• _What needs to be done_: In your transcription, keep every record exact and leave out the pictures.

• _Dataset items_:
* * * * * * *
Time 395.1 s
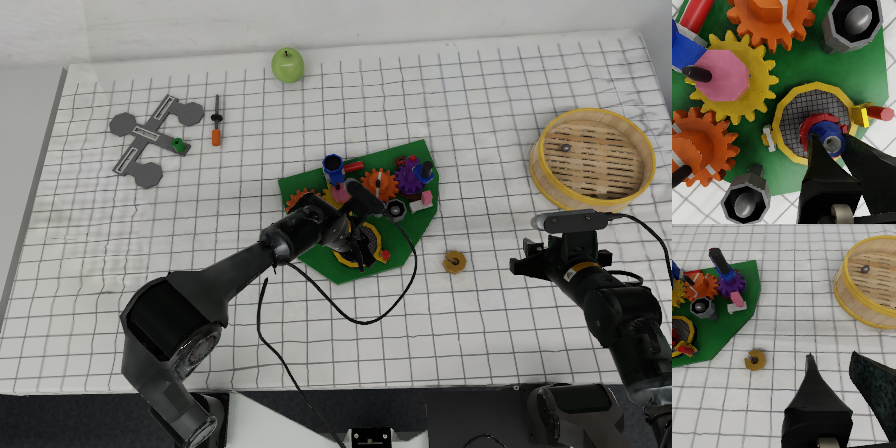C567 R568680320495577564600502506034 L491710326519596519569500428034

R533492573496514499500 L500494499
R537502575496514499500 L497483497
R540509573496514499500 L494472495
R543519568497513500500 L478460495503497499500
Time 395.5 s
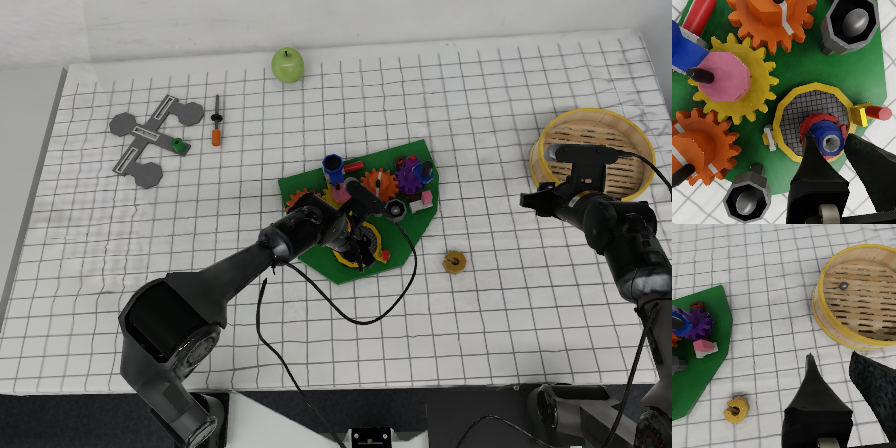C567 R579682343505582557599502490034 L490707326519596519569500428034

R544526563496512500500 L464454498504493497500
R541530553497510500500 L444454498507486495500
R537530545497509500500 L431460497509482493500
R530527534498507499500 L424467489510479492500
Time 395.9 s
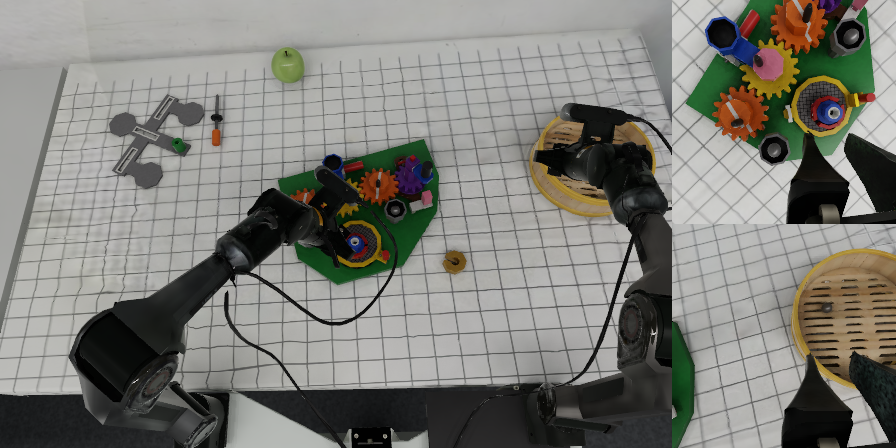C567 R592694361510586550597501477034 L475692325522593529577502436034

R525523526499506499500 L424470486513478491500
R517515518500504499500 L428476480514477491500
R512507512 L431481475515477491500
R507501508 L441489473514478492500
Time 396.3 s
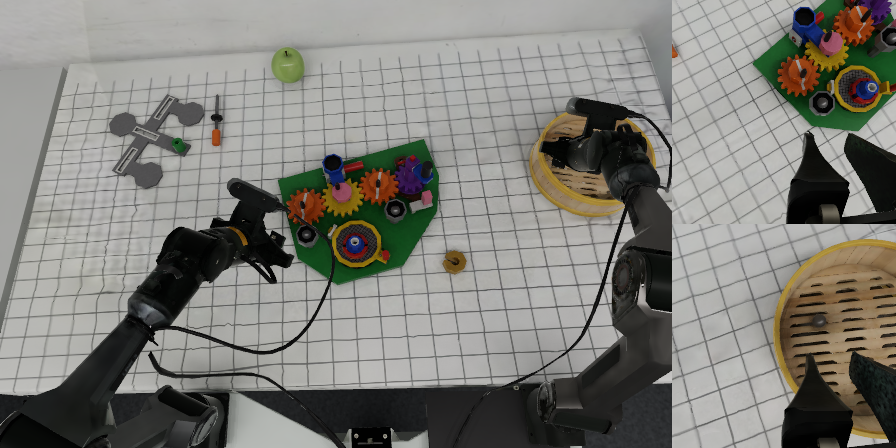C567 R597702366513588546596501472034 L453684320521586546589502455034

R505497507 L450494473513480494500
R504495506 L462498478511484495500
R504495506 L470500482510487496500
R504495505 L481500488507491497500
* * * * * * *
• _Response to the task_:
Time 395.1 s
C567 R568680320495577564600502506034 L491710326519596519569500428034

R533492573496514499500 L500494499
R537502575496514499500 L497483497
R540509573496514499500 L494472495
R543519568497513500500 L478460495503497499500
Time 395.5 s
C567 R579682343505582557599502490034 L490707326519596519569500428034

R544526563496512500500 L464454498504493497500
R541530553497510500500 L444454498507486495500
R537530545497509500500 L431460497509482493500
R530527534498507499500 L424467489510479492500
Time 395.9 s
C567 R592694361510586550597501477034 L475692325522593529577502436034

R525523526499506499500 L424470486513478491500
R517515518500504499500 L428476480514477491500
R512507512 L431481475515477491500
R507501508 L441489473514478492500
Time 396.3 s
C567 R597702366513588546596501472034 L453684320521586546589502455034

R505497507 L450494473513480494500
R504495506 L462498478511484495500
R504495506 L470500482510487496500
R504495505 L481500488507491497500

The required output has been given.